Another recommendation was to discontinue yearly adjustments to the salary minimums and maximums. The P&S Council generally matches the rise of the regional consumer price index when making its annual salary policy recommendation, but the Towers Perrin report suggests dropping the use of a cost-of-living increase and using a cost-of-labor formula for periodic reviews of the pay structure.

"That, of course, is going to be a policy decision if this is adopted and implemented," Hoffman said.

What will it cost?

The projected cost of bringing those staff members to their minimum level in the new structure was estimated at $250,000, or 0.18 percent of all P&S payroll. Hoffman said if the report was accepted, administrators would strive to bring those individuals to their benchmark minimums by Jan. 1, 2009, and shoot for full implementation by July 1, 2009.

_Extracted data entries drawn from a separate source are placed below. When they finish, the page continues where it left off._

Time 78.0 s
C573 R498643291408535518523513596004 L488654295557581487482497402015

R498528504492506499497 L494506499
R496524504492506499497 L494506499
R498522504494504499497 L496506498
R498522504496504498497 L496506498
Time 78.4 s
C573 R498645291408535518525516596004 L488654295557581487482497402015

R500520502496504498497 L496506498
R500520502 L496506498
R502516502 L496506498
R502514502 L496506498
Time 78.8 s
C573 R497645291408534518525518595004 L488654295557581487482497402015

Luke Alberts, human resource specialist, said policy development would be a big part of the implementation process. That work would include redistributing ISU's classifications within the new salary structure.

What's next

People can ask questions about the report at two campus forums in 2055 Hoover. The first is Monday, March 17, from noon to 2 p.m.; the second is Wednesday, March 26, from 12:30 to 2:30 p.m.

A committee will compile and review the campus feedback, then make a recommendation to Hoffman and president Gregory Geoffroy. The first recommendation would be to accept or reject the report. If the report is accepted, the second recommendation would concern implementation of the new structure.

A comment form for the study is available on AccessPlus and can be returned by e-mail ( or sent to HRS, 3810 Beardshear.


Compensation report open forums

Monday, March 17, noon to 2 p.m., 2055 Hoover

Wednesday, March 26, 12:30 to 2:30 p.m., 2055 Hoover


"We feel that it is very important for the community at large to have an opportunity to read the report, think about the report, and to offer comments on the report before any decision is made as to whether to accept the report and move forward on any implementation."